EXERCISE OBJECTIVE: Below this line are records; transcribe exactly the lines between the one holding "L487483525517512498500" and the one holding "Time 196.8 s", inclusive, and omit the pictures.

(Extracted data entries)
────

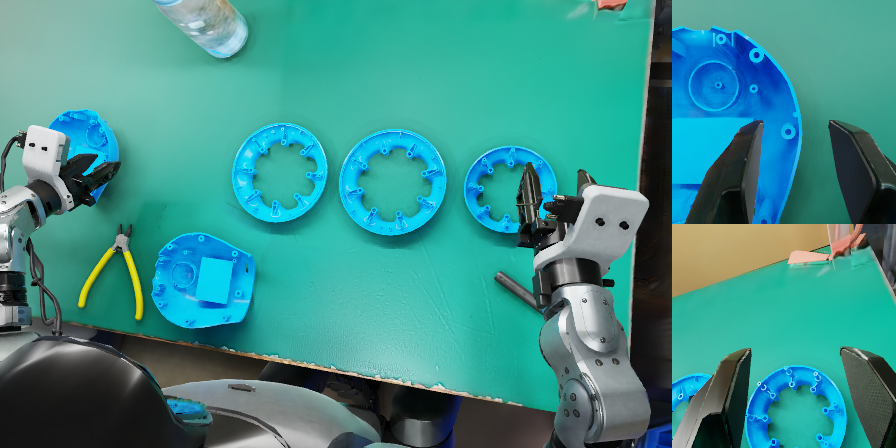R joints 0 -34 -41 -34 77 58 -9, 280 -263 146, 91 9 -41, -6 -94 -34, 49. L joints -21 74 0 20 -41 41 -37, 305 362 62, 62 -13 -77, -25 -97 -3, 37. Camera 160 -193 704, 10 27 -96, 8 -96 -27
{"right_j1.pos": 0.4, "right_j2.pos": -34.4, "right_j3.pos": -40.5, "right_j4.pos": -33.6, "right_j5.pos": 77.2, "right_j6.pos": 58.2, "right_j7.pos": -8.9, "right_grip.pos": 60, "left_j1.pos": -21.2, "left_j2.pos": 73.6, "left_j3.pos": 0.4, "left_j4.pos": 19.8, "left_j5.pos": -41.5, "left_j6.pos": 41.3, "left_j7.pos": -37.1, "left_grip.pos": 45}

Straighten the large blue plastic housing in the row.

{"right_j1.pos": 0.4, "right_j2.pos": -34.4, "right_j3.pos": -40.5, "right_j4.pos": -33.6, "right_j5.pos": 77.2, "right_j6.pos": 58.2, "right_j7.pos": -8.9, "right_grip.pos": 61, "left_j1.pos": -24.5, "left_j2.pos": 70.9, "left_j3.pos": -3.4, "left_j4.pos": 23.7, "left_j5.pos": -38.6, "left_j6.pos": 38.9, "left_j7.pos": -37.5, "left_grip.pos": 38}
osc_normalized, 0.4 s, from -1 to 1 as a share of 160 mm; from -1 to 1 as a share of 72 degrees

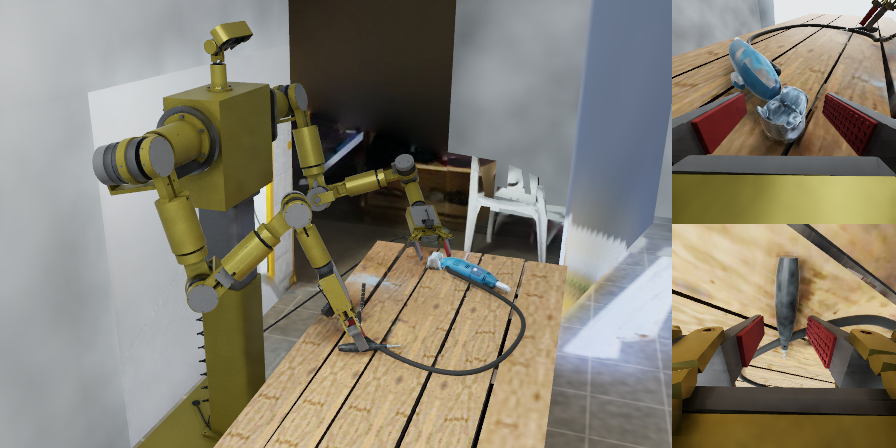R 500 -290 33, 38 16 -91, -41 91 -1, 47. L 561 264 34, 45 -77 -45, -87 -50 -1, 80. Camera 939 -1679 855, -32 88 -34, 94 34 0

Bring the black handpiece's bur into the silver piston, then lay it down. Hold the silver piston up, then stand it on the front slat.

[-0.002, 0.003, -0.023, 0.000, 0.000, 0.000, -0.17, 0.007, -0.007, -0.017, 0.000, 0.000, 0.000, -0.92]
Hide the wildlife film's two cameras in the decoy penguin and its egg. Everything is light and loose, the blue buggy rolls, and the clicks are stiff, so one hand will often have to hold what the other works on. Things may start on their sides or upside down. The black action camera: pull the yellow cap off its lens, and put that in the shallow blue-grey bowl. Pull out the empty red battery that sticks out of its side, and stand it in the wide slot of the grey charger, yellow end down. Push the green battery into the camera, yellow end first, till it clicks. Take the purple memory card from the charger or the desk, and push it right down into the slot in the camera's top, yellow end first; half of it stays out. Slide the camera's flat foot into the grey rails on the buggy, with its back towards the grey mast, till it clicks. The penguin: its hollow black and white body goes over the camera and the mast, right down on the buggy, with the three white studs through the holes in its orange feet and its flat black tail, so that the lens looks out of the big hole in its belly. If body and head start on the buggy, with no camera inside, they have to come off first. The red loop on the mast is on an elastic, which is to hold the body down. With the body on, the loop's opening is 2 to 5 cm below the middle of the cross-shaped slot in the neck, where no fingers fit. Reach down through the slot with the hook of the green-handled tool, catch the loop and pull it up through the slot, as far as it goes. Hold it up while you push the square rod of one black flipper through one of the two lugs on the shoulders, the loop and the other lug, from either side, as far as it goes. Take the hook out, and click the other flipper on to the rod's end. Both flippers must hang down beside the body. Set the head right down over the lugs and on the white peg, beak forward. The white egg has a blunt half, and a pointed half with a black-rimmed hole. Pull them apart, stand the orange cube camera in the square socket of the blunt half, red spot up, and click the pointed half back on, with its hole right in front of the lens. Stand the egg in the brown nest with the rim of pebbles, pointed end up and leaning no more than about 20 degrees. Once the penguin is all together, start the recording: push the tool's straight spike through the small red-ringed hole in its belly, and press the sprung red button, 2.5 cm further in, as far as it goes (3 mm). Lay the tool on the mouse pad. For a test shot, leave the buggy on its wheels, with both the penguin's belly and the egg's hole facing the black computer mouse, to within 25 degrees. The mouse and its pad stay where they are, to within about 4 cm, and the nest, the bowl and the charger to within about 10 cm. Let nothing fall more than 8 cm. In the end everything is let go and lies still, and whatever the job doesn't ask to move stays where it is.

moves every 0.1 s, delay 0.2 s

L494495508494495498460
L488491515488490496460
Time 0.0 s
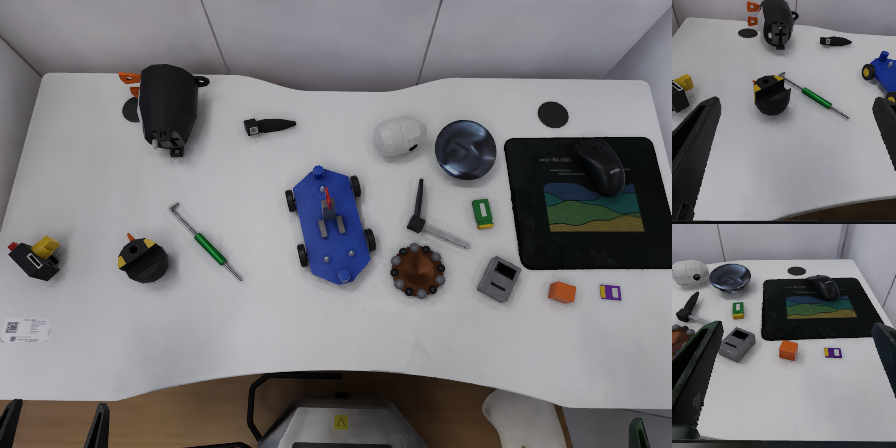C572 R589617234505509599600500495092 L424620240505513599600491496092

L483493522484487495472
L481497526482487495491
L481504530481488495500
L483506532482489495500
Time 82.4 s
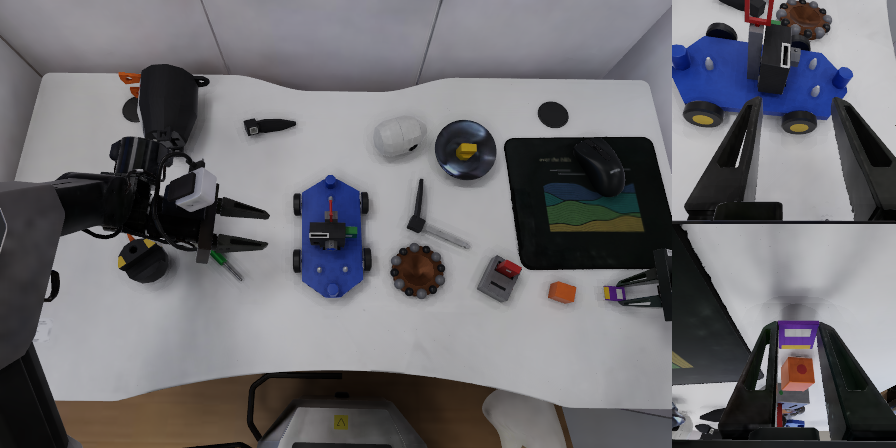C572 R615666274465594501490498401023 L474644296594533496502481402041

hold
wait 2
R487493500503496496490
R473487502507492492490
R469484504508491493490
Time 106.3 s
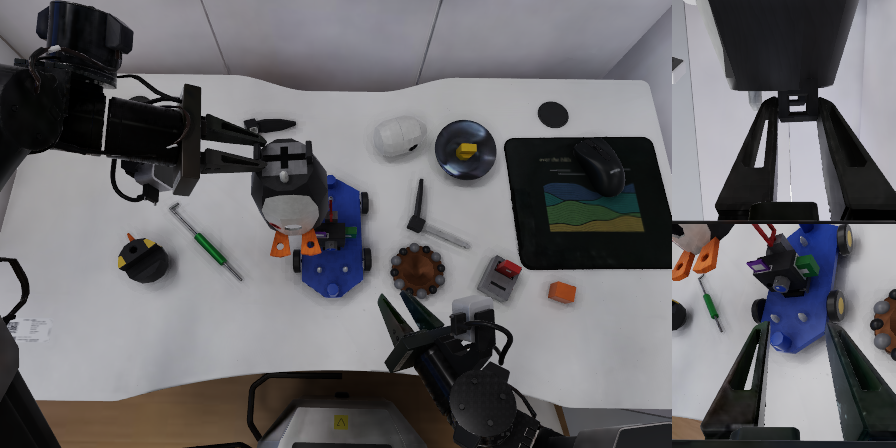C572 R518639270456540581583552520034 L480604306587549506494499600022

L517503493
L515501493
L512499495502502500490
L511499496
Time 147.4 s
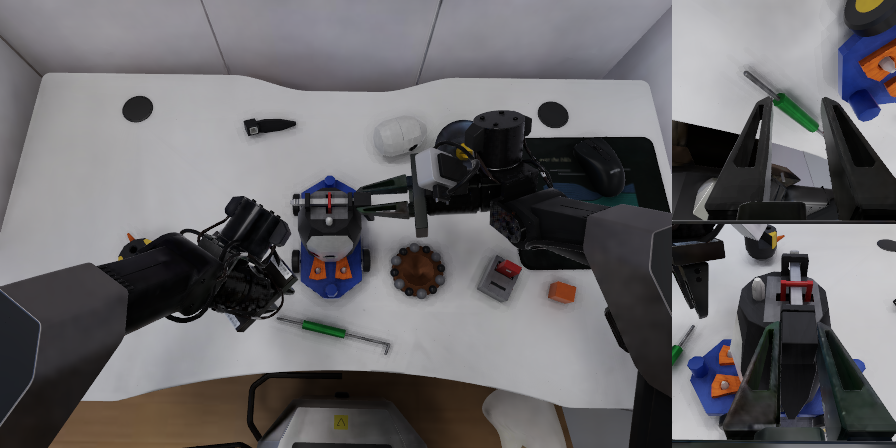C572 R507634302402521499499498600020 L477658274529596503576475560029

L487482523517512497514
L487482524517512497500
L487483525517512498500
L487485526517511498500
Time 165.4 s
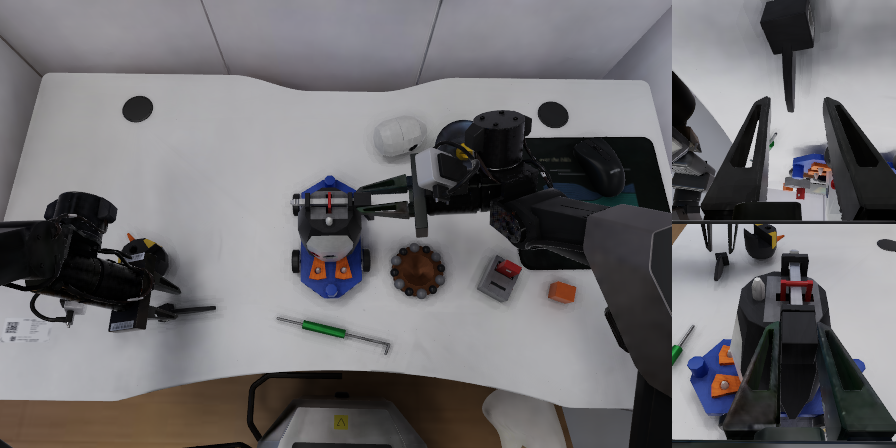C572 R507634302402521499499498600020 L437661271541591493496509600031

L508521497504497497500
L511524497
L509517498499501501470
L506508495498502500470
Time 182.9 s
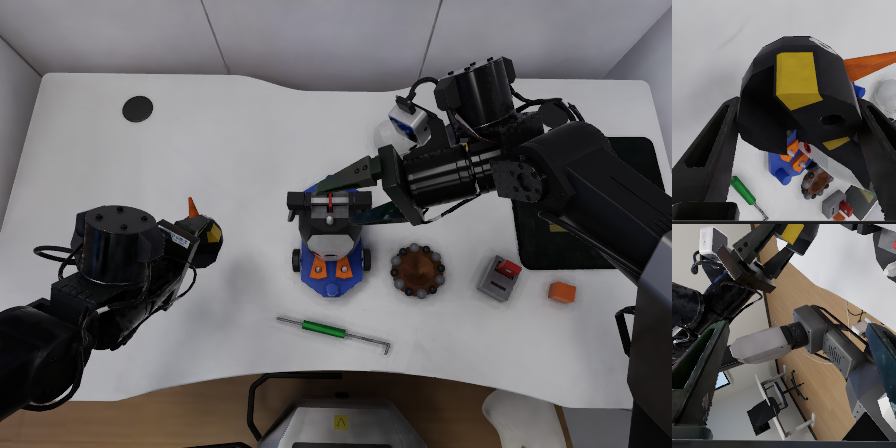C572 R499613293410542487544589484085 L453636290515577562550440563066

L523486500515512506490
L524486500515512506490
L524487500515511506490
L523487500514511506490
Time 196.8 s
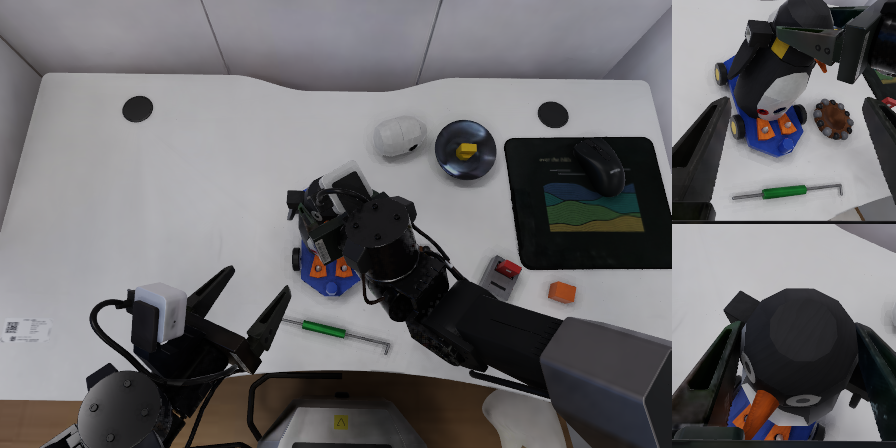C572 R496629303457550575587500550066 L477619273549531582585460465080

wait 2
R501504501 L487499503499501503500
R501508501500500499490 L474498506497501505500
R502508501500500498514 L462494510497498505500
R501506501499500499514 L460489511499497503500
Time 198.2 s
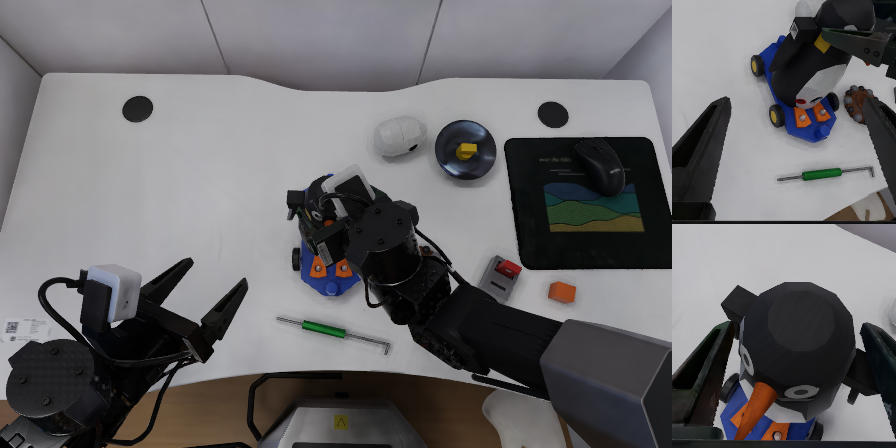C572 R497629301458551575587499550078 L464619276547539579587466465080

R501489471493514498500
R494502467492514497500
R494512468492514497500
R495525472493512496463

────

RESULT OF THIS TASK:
L487483525517512498500
L487485526517511498500
Time 165.4 s
C572 R507634302402521499499498600020 L437661271541591493496509600031

L508521497504497497500
L511524497
L509517498499501501470
L506508495498502500470
Time 182.9 s
C572 R499613293410542487544589484085 L453636290515577562550440563066

L523486500515512506490
L524486500515512506490
L524487500515511506490
L523487500514511506490
Time 196.8 s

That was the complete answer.